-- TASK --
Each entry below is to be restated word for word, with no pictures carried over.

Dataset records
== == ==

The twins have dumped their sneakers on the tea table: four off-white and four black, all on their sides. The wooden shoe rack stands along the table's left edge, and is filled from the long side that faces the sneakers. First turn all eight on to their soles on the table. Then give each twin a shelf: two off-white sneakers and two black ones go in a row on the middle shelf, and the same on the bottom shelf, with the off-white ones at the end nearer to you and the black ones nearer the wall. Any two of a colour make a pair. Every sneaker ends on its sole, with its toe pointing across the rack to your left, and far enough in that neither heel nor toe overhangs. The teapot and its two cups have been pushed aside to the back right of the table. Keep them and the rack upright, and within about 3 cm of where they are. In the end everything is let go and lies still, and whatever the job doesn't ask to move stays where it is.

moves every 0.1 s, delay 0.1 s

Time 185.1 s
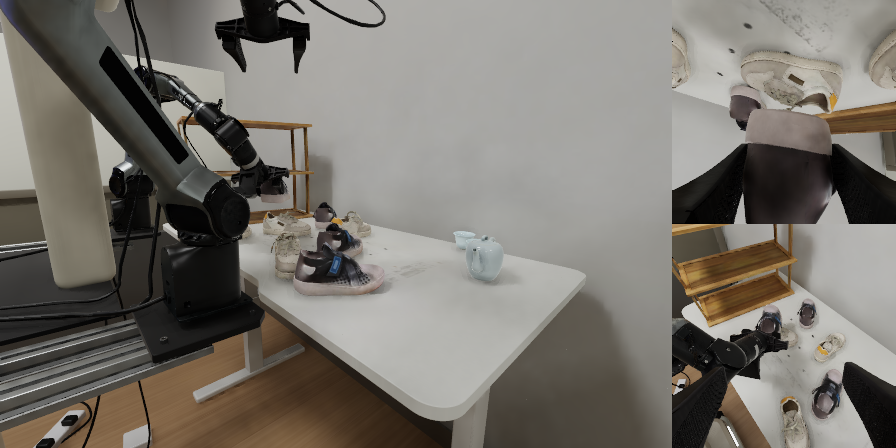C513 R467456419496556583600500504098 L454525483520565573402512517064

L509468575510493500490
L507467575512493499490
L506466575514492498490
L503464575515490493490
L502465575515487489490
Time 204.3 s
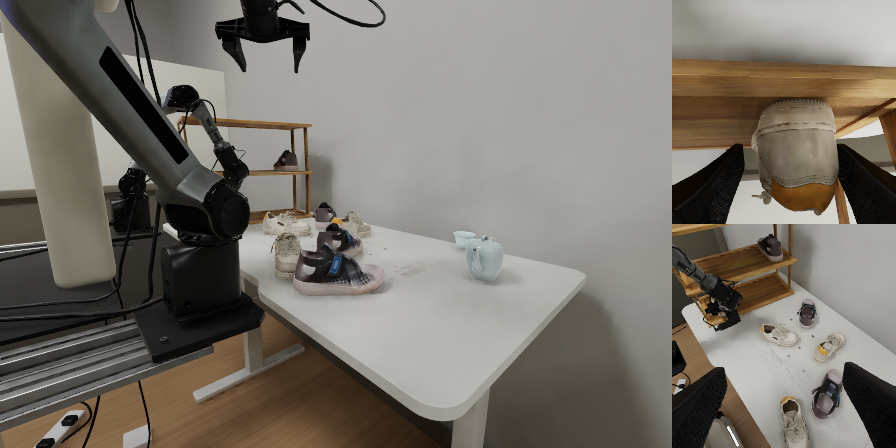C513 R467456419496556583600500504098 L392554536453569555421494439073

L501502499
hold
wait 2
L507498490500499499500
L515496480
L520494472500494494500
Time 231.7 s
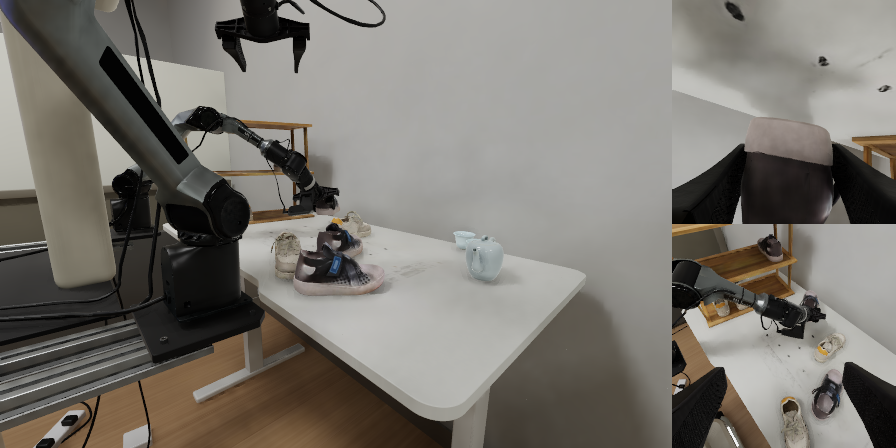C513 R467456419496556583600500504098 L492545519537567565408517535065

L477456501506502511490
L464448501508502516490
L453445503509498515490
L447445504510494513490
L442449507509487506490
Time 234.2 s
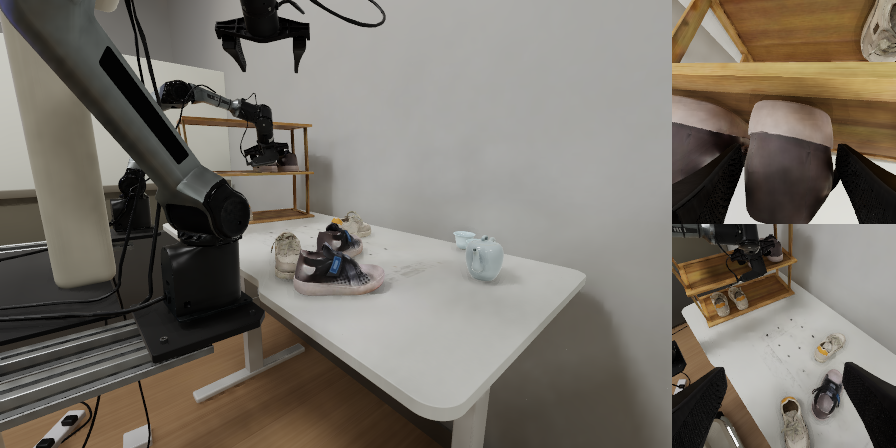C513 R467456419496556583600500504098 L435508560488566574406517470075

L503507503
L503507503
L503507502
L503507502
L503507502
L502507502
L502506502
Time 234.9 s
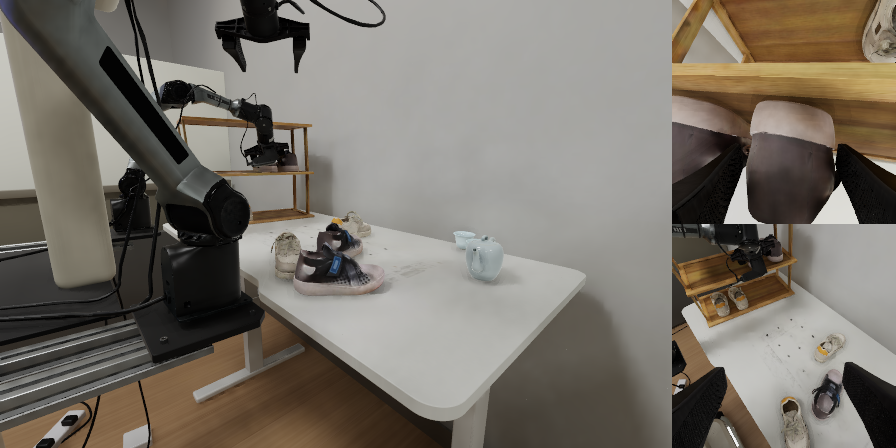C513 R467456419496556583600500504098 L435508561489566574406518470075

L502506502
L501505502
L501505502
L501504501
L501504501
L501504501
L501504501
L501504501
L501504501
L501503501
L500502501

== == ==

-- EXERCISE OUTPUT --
The twins have dumped their sneakers on the tea table: four off-white and four black, all on their sides. The wooden shoe rack stands along the table's left edge, and is filled from the long side that faces the sneakers. First turn all eight on to their soles on the table. Then give each twin a shelf: two off-white sneakers and two black ones go in a row on the middle shelf, and the same on the bottom shelf, with the off-white ones at the end nearer to you and the black ones nearer the wall. Any two of a colour make a pair. Every sneaker ends on its sole, with its toe pointing across the rack to your left, and far enough in that neither heel nor toe overhangs. The teapot and its two cups have been pushed aside to the back right of the table. Keep them and the rack upright, and within about 3 cm of where they are. In the end everything is let go and lies still, and whatever the job doesn't ask to move stays where it is.

moves every 0.1 s, delay 0.1 s

Time 185.1 s
C513 R467456419496556583600500504098 L454525483520565573402512517064

L509468575510493500490
L507467575512493499490
L506466575514492498490
L503464575515490493490
L502465575515487489490
Time 204.3 s
C513 R467456419496556583600500504098 L392554536453569555421494439073

L501502499
hold
wait 2
L507498490500499499500
L515496480
L520494472500494494500
Time 231.7 s
C513 R467456419496556583600500504098 L492545519537567565408517535065

L477456501506502511490
L464448501508502516490
L453445503509498515490
L447445504510494513490
L442449507509487506490
Time 234.2 s
C513 R467456419496556583600500504098 L435508560488566574406517470075

L503507503
L503507503
L503507502
L503507502
L503507502
L502507502
L502506502
Time 234.9 s
C513 R467456419496556583600500504098 L435508561489566574406518470075

L502506502
L501505502
L501505502
L501504501
L501504501
L501504501
L501504501
L501504501
L501504501
L501503501
L500502501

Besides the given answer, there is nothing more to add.